Communication with the Directed Edge database is all done with our XML Format. The Ruby bindings make it easy to create files in that format that you can later import to your Directed Edge database.

Basic algorithm

  • Create an instance of DirectedEdge::Exporter to export the items you're creating
  • Loop through all of the customers in your store, creating a DirectedEdge::Item for each customer, and marking it as a customer by giving it a customer tag
  • While looping through the customers, for each customer, also loop through all of their purchases, creating a link from the user to the purchased products
  • Export each of those items, with the freshly created links and tags in place
  • Loop through all of the products in your store, creating a DirectedEdge::Item for each product, and marking it as a product by giving it a product tag
  • Export each of those items
  • Tell the exporter that we're done and it can finish up the XML

Encoding product and user IDs from the database

In the MySQL tables the product table has a simple integer id field as does the customer table. We want to encode those as unique identifiers for the Directed Edge database, which doesn't have separate tables for different item types.

So what we do is take the integer ID and prepend the words product and customer. So the row from the MySQL customer table with the ID 1 becomes customer1. The product from the MySQL product table with ID 2 becomes product2. It's not exactly rocket surgery.

The code in the comments should help you with more fine-grained details.

Output

At the end you'll have a file called examplestore.xml in the directory that you run the script. You'll naturally want to customize that to put it somewhere more appropriate (like, say, /tmp) when incorporating this with your own site.

  def export_from_mysql

    # Use the handy Directed Edge XML exporter to collect store data up to this
    # point
    exporter = DirectedEdge::Exporter.new('examplestore.xml')

    # Loop through every customer in the database
    Customer.find(:all).each do |customer|

      # Create a new item in the Directed Edge export file with the ID "customer12345"
      item = DirectedEdge::Item.new(exporter.database, "customer#{customer.id}")

      # Mark this item as a customer with a tag
      item.add_tag('customer')

      # Find all of the purchases for the current customer
      purchases = Purchase.find(:all, :conditions => { :customer => customer.id })
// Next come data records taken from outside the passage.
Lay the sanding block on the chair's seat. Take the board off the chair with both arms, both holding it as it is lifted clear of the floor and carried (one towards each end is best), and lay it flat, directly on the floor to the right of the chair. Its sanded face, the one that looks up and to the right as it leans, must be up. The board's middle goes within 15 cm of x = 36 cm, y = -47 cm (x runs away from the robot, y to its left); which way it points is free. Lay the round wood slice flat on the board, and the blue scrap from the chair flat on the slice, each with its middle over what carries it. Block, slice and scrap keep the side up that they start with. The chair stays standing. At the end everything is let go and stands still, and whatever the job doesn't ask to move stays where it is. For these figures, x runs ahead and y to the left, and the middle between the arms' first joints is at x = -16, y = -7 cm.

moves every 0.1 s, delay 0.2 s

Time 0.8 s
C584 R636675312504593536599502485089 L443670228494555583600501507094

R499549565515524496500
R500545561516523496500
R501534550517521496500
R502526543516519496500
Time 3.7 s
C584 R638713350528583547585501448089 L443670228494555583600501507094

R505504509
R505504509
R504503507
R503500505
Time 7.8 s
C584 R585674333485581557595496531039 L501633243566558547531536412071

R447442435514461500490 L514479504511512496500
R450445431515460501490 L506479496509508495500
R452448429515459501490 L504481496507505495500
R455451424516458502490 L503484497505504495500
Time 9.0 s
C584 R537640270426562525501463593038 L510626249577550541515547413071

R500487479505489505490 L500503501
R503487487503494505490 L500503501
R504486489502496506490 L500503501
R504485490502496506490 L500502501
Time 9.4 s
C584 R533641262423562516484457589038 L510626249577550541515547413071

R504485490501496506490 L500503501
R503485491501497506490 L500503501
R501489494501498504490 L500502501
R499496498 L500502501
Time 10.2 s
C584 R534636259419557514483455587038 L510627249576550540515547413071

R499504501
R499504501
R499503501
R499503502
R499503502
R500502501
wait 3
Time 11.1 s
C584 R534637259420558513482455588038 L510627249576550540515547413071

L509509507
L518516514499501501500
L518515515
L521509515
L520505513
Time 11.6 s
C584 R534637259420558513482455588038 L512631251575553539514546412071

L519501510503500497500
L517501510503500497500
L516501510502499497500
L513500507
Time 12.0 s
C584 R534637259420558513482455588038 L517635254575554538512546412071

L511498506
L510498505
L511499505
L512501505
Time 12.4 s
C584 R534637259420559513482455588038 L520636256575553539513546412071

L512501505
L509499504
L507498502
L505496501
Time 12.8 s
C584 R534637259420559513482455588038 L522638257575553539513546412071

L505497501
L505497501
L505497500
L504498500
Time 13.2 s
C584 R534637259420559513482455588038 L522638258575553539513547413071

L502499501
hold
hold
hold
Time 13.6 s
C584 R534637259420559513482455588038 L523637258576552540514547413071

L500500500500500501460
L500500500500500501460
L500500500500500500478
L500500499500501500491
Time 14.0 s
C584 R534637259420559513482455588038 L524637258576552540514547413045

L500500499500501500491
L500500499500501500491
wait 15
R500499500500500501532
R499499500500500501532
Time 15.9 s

      # For each purchase create a link from the customer to that item of the form
      # "product12345"
      purchases.each { |purchase| item.link_to("product#{purchase.product}") }

      # And now write the item to the export file
      exporter.export(item)
    end

    # Now go through all of the products creating items for them
    Product.find(:all).each do |product|

      # Here we'll also use the form "product12345" for our products
      item = DirectedEdge::Item.new(exporter.database, "product#{product.id}")

      # And mark it as a product with a tag
      item.add_tag('product')

      # And export it to the file
      exporter.export(item)
    end

    # We have to tell the exporter to clean up and finish up the file
    exporter.finish
  end

Customizing

It's here that the bulk of the customization work will be needed to map things to your store. For starters you'll need to do a search and replace for Customer, Product and Purchases for them to be the same ActiveRecord subclasses that you defined up at the top of the code and the names of those should correspond to your database tables. You'll also need to switch the attribute names from id, product and customer to whatever the corresponding columns are called in your database. And as mentioned above, you'll want to give the resulting XML file an appropriate home.

You may also want to specify additional tags that correspond to product categories you might later want to filter on — book or album, for instance. Since products can have as many tags as you like, you can create those in addition to the product and customer tags or use your own scheme entirely.